In the research of [
118], a biLSTM method is used for TCP in order to alleviate the escalating traffic congestion and lower traffic strain. Based on the gathered road traffic flow data, a biLSTM-based urban road short-term traffic state algorithm network is first created. Next, the network’s internal memory unit structure is improved. It develops into a top-notch prediction model following training and optimization. After that, the prediction performance is assessed, and the experimental simulation is verified. Lastly, the real data, the data predicted by the LSTM algorithm model, and the data projected by the biLSTM algorithm model are compared. The simulation comparison demonstrates that while the LSTM and biLSTM forecast findings agree with the actual traffic flow pattern, the LSTM data significantly differ from the actual scenario, and the mistake is especially pronounced during peak hours. Although biLSTM differs significantly from the real situation during peak times, it can still be used as a reference because it aligns well with the real situation during stationary periods and low-peak phases.
The authors of [
119] propose (i) a cost-effective and efficient citywide data acquisition scheme by capturing a traffic congestion map snapshot from the Seoul Transportation Operation and Information Service, an open-source online web service, and (ii) a hybrid NN architecture that combines LSTM, Transpose CNN, and CNN to extract spatial and temporal information from the input image and predict the network-wide congestion level. Their test demonstrates that the suggested model is capable of learning temporal and geographical correlations for traffic congestion prediction in an efficient and effective manner. The suggested model performs better in terms of prediction performance and computational economy than two other DNNs (Auto-encoder and ConvLSTM).

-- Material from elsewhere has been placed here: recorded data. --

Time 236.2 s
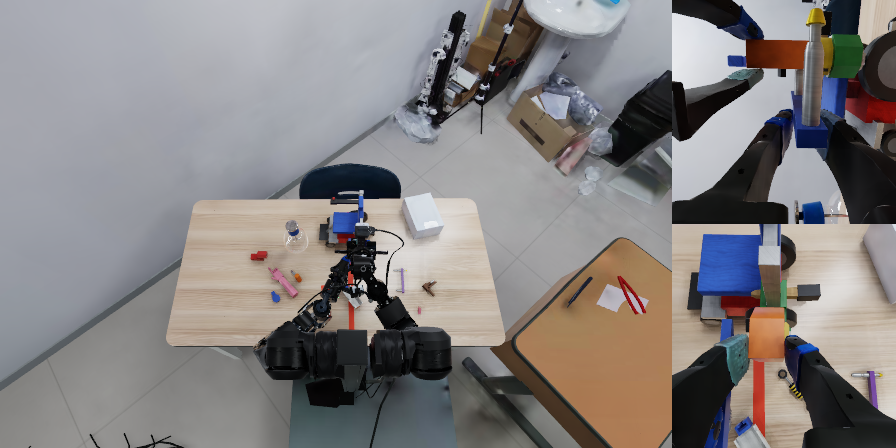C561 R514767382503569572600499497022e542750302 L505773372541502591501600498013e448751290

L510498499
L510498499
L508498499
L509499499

Other recent DL methods include Attention-Based NNs that have been effectively applied to TCP problems, enhancing the modeling of complex spatiotemporal dependencies. In the work of [
120], the authors introduce an Attention-Based LSTM model designed for STTCP. The proposed model captures features at different time intervals, leveraging time-aware traffic data to improve prediction performance. Similarly, the authors of [
121] propose an Attention-Based Spatio-Temporal 3D Residual NN (AST3DRNet) for TCP. The AST3DRNet model integrates 3D residual networks and self-attention mechanisms to forecast traffic congestion levels. This approach, by stacking 3D residual units and utilizing 3D convolution, effectively captures spatiotemporal relationships. The incorporation of self-attention mechanisms improve the model’s capacity to concentrate on important features across spatial and temporal dimensions, resulting in enhanced prediction performance.
Table 7.
Overview of TCP’s Deep Learning models.
Table 7.
Overview of TCP’s Deep Learning models.
Model/Method/Reference(s) | Applications | Findings |
---|
Multi-Layer Perceptron (MLP) [17,106] | Filling missing data for traffic congestion | Accurately filled missing traffic data; weather attributes and addressing data imbalance improved performance. |
Artificial Neural Networks (ANNs) [113] | Real-time traffic speed estimation | Used video data and Cell Dwell Time (CDT) for driver-perspective travel speed estimation. |
Long Short-Term Memory (LSTM) [115] | Temporal and spatial data prediction | Corrected missing temporal and spatial values with preprocessing; achieved a MAPE of 5%, outperforming compared models. |
BiLSTM + CNN hybrid model [114] | Dynamic traffic statistics prediction | Combined CNN and biLSTM to model temporal and geographic traffic data; improved accuracy over GRU and SVR. |
Gated Recurrent Units (GRUs) [116] | Highway speed prediction | Outperformed LSTM and ARIMA in accuracy with reduced computational cost using digital tachograph data. |
Deep Belief Network (DBN) [117] | Traffic flow prediction | Achieved higher prediction accuracy compared to CNN and Neuro Fuzzy C-Means with an RMSE of 4.42%. |
BiLSTM [118] | Urban traffic flow prediction | Better than LSTM for stationary periods; challenges during peak hours with some alignment to real traffic patterns. |
Hybrid NN (LSTM + CNN) [119] | Citywide traffic congestion prediction | Combined spatial and temporal data effectively; outperformed DNNs and ConvLSTM. |
Attention-Based LSTM [120] | STTCP | Improved modeling of spatiotemporal dependencies, leveraging time-aware traffic data. |
AST3DRNet [121] | Spatio-temporal traffic prediction | Enhanced spatiotemporal feature extraction using 3D residual networks and self-attention mechanisms. |
4.4. Ensemble Strategies
In general, the literature includes numerous publications on ensembles in various fields, including TCP. Starting with weighted ensembles, these techniques are categorized into constant and dynamic weighting approaches. Researchers of [
122] first introduced the idea of utilizing multiple models within a single procedure, leading to the development of ensemble learning. Since then, a variety of strategies has been suggested, including stacking and voting methods, which use automatic weights for individual models [
123,
124], as well as bagging and boosting techniques [
125]. Other ensembles include ensemble models where NN learners train on the output of TBMs [
126] for TCP or dynamically weighted ensembles utilizing a combination of RNNs and TBMs [
127]. Apart from the conventional time series techniques, ZI regression techniques can also be applied to datasets that contain a significant quantity of zero data in their target parameter [
128,
129].
A prediction approach based on the combination of MLR and LSTM (MLR-LSTM) is proposed in the work of [
130]. It makes use of the incomplete traffic flow data from the previous period of the target prediction section, as well as continuous and complete traffic flow data from each nearby section. The objective is to quickly and collaboratively forecast changes in the traffic flow in the target section.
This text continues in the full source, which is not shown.